Конечно, ополченцы-бауманцы заслужили такой памятник, но было бы справедливо рядом с посвящением бауманцам поместить еще два. Одно — бойцам 16, 19, 20, 21 и 32-й армий, которые вместе с ополченцами сковали здесь 28 немецких дивизий (в том числе 7 танковых и моторизованных) — одну треть войск, двигавшихся на Москву, и привести слова маршала И.С. Конева о том, что эти воины — герои, перед которыми все мы склоняем головы. Второе — шоферу Вите из Москвы, который здесь похоронен 2 мая 1965 г., а погиб в ночном бою в октябре 1941-го у деревни Чепчугово при прорыве группы красноармейцев из окружения.
Рассказ местных жителей о ночном бое у Чепчугова мы вспомнили в Карелии через 20 лет на высоте 264,9, где 31 августа 1942 г. при прорыве кольца окружения сходным тактическим приемом воспользовались карельские партизаны. В суматохе боя ночью с осажденной высоты спустился один из взводов, он обошел финские позиции и атаковал с фланга не ожидавшего такого нахальства врага. Был разгромлен ротный командный пункт финнов, убито несколько старших офицеров. Началась паника, партизанская бригада смогла оторваться от противника на рассвете прежде, чем он пришел в себя, и ушла на север.

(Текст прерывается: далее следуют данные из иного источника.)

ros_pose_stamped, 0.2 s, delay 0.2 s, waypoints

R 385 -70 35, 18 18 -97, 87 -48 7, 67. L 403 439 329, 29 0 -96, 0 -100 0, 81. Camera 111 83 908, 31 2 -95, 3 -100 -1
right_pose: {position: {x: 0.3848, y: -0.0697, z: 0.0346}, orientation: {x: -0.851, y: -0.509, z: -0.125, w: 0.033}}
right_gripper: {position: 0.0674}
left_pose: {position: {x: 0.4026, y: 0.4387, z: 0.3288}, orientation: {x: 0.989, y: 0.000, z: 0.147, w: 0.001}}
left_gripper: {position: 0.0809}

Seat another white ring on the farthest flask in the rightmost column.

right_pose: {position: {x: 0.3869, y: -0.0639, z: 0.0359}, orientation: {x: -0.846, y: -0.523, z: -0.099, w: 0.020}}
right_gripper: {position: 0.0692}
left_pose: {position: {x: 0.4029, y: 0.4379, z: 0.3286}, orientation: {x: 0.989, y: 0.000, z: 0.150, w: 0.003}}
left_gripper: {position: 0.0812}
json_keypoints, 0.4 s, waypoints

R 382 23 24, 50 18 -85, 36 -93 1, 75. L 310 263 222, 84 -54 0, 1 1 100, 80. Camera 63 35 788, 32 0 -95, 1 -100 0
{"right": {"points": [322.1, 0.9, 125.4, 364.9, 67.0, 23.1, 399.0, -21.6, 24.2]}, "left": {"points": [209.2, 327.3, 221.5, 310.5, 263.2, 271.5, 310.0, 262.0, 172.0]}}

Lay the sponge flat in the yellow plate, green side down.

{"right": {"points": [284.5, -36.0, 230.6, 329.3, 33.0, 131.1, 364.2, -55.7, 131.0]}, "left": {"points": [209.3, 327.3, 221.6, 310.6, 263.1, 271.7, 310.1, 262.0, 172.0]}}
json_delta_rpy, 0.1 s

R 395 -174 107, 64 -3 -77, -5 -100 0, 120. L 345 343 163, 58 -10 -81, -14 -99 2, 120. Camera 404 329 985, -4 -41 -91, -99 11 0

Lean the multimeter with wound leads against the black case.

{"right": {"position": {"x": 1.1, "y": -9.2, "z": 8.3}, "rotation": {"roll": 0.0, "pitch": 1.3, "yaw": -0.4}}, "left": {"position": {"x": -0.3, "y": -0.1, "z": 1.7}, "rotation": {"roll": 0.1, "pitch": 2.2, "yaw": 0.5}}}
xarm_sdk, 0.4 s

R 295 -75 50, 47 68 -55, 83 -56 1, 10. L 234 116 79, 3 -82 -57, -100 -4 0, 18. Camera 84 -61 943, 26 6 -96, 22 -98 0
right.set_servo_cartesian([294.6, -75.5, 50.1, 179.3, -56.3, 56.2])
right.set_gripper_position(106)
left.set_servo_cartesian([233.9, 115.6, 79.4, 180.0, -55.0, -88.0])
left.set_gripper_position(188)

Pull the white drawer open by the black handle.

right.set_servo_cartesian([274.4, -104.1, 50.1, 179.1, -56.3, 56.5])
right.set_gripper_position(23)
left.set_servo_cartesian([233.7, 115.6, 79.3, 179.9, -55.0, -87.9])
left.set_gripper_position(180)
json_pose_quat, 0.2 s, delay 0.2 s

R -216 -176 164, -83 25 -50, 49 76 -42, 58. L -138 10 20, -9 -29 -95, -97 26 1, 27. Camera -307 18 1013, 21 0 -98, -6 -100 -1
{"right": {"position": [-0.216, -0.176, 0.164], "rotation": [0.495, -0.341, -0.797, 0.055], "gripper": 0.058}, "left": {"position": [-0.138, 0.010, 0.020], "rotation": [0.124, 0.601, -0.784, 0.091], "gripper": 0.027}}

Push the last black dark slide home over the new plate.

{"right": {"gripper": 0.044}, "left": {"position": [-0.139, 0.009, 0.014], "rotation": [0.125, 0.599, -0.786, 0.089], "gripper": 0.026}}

Кроме "военных" рассказов бывают и другие, "бытовые", иногда жутковатые. Так, в селе Новлянском, южнее Волоколамска, зимой 1942 г., когда советские подразделения вступили в село, трое немецких солдат проспали их приход. Вероятно, они сменились с ночного дежурства и проснулись слишком поздно. Двое пытались уйти через огороды, но были убиты, а одного поймали местные мальчишки, зарезали, раздели и уже мертвого, как салазки, спускали с ледяной горки... Это ведь тоже война: всеобщее озверение, общая ненависть до потери человеческого облика... В глазах этих мальчишек, которые видели, наверное, в сарае у церкви нашего обезглавленного пулеметчика, немецкий солдат не заслужил права считаться человеком, но и сами они перешагнули рубеж человечности, еще не успев повзрослеть. Но, спрашивается, кто сделал первый шаг в этом направлении? Не те ли, кто пришел с убийствами в их село или вывешивал объявления у колонок: "Вода только для немецких солдат. Русские, берущие воду, будут расстреляны"?
Вывезенная в Германию как "остарбайтер", а затем попавшая в Освенцим Александра Касьяненко рассказывает: "Нам перевели разговор между охраной. "Неужели вам не жалко, ведь это же люди?" — спросил один охранник. Второй ответил: "Если бы я хоть на минуту представил, что это люди, я бы с ума сошел". (Труд. 1989. 21 февр.). Есть черная шутка: "Что такое собака Баскервилей? — Это Муму, которая выплыла..." Бесчеловечность заразительна — в этом смысл сказанного. Инфекция эта в нашем обществе идет не только и, мы думаем, не столько от войны.